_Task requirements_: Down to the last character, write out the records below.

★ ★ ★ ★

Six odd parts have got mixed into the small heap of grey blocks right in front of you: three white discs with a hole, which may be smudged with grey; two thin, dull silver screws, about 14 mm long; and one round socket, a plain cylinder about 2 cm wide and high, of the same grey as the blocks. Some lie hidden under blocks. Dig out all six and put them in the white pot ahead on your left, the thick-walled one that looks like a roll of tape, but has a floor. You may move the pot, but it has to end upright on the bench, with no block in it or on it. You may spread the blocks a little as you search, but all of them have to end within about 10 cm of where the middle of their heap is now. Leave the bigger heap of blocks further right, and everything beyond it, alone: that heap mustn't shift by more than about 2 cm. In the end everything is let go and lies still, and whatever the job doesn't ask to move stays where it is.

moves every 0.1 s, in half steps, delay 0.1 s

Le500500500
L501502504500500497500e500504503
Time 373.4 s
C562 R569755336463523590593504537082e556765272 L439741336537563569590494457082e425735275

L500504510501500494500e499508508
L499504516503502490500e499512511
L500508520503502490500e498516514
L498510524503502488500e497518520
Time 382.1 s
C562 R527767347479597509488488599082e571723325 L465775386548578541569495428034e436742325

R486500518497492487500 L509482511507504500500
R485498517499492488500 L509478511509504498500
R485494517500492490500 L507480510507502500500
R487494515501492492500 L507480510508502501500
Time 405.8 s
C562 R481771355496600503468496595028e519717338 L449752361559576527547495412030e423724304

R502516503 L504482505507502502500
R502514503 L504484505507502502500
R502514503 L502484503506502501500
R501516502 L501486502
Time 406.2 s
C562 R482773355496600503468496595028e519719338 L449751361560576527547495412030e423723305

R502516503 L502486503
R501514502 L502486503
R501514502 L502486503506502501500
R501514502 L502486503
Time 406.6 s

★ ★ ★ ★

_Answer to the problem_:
Six odd parts have got mixed into the small heap of grey blocks right in front of you: three white discs with a hole, which may be smudged with grey; two thin, dull silver screws, about 14 mm long; and one round socket, a plain cylinder about 2 cm wide and high, of the same grey as the blocks. Some lie hidden under blocks. Dig out all six and put them in the white pot ahead on your left, the thick-walled one that looks like a roll of tape, but has a floor. You may move the pot, but it has to end upright on the bench, with no block in it or on it. You may spread the blocks a little as you search, but all of them have to end within about 10 cm of where the middle of their heap is now. Leave the bigger heap of blocks further right, and everything beyond it, alone: that heap mustn't shift by more than about 2 cm. In the end everything is let go and lies still, and whatever the job doesn't ask to move stays where it is.

moves every 0.1 s, in half steps, delay 0.1 s

Le500500500
L501502504500500497500e500504503
Time 373.4 s
C562 R569755336463523590593504537082e556765272 L439741336537563569590494457082e425735275

L500504510501500494500e499508508
L499504516503502490500e499512511
L500508520503502490500e498516514
L498510524503502488500e497518520
Time 382.1 s
C562 R527767347479597509488488599082e571723325 L465775386548578541569495428034e436742325

R486500518497492487500 L509482511507504500500
R485498517499492488500 L509478511509504498500
R485494517500492490500 L507480510507502500500
R487494515501492492500 L507480510508502501500
Time 405.8 s
C562 R481771355496600503468496595028e519717338 L449752361559576527547495412030e423724304

R502516503 L504482505507502502500
R502514503 L504484505507502502500
R502514503 L502484503506502501500
R501516502 L501486502
Time 406.2 s
C562 R482773355496600503468496595028e519719338 L449751361560576527547495412030e423723305

R502516503 L502486503
R501514502 L502486503
R501514502 L502486503506502501500
R501514502 L502486503
Time 406.6 s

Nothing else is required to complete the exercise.